Thu. Mar 28th, 2024

The newly-minted Culture Club wrote and submitted three proposals that tackle the problem of gender-imbalanced representation on Student Council. These plans range from establishing dual gender co-presidents with the elimination of the Chair position to a more moderate gender equality mandate that would maintain the current president/chair system while requiring that each class’ representatives be gender balanced.

Science teacher and Culture Club founder Brian Fry lauded the club’s stance. “I believe gender issues on campus are manifested in leadership roles,” he said.

“Statistics show over the last ten years the breakdown has been roughly 70% male, and we’ve only had one female president in that time,” Mr. Fry continued.

At a Culture Club meeting earlier this month, club advisor and health teacher Kristin Loftus commented, “Student Council is a representative body; perhaps its membership should more accurately reflect the equal gender breakdown of the student body.”

Currently, the fifteen-member council is composed of ten boys and five girls. That imbalance does not stretch into the highest level of leadership, however.

“The President and Chair are on an equal plane, and are often gender balanced,” said Student Council Chair Ellie Parker ’11. “The two positions are differentiated by delegation of duties and not by prestige.”

Parker continued, “I support the trickle-up proposal, in which all classes elect both a girl and boy rep, while ensuring the presidential and chair elections remain organic.”

Another, more restrained counterproposal came in light of the discovery that female students are indeed elected despite representing only a small fraction of the candidate pool on election day. Council representatives are now working to encourage untapped yet qualified girls to consider running for election.

“I would be really impressed if Council, leaders in the community, and adults could sustain an effort to encourage girls to run…but I realize it might be more effective to model a balanced council first,” said Parker.

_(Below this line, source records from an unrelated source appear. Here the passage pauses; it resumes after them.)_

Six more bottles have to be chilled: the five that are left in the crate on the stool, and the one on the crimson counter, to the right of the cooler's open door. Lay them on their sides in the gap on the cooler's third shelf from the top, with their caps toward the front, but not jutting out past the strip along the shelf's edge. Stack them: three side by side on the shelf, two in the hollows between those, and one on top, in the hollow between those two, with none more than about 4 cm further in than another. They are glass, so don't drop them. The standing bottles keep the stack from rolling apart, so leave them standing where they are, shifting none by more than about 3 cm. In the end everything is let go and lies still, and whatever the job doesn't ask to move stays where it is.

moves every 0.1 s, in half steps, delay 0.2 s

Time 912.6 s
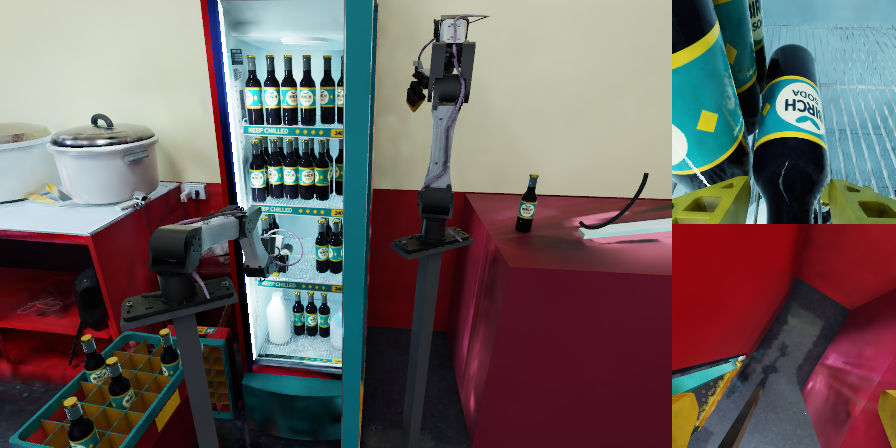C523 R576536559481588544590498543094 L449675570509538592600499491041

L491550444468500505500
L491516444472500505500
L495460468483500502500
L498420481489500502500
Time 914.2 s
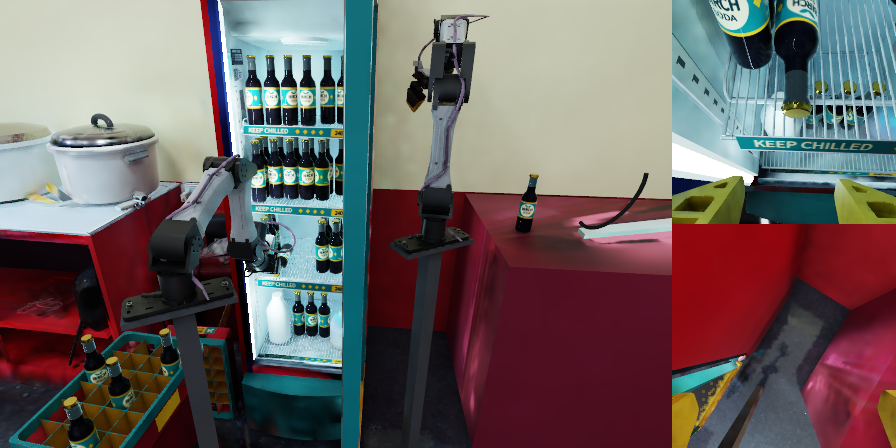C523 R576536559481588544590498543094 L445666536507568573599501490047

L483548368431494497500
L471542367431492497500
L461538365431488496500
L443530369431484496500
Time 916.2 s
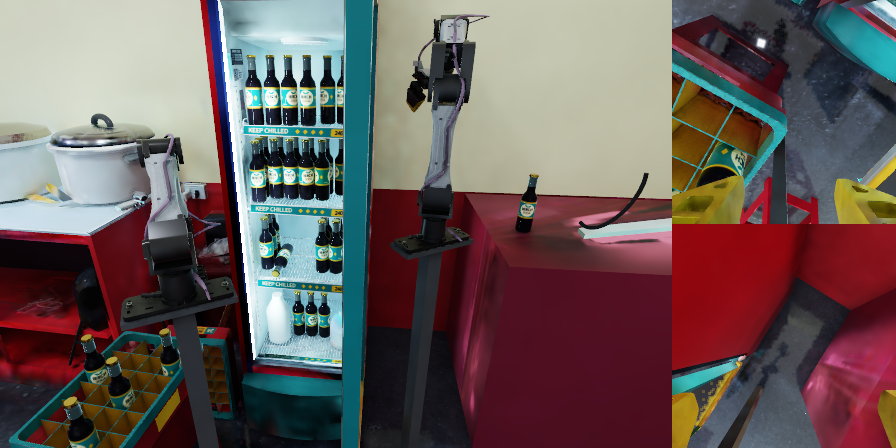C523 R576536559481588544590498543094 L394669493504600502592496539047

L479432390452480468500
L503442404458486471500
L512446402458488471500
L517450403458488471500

Some members of Culture Club and Student Council argued that socially engineering student government removes the democratic element, and thus reduces its symbolic weight. At the Culture Club meeting, various versions of the claim “we want the best council possible, regardless of gender breakdown,” were heard early and often.

This cry for meritocracy will need to be weighed against the nearly unanimous agreement of the Student Council with student body President Charles Giannini ’11, who said, “Gender equality must be a top priority in leadership positions. The question that remains is how best to achieve it.”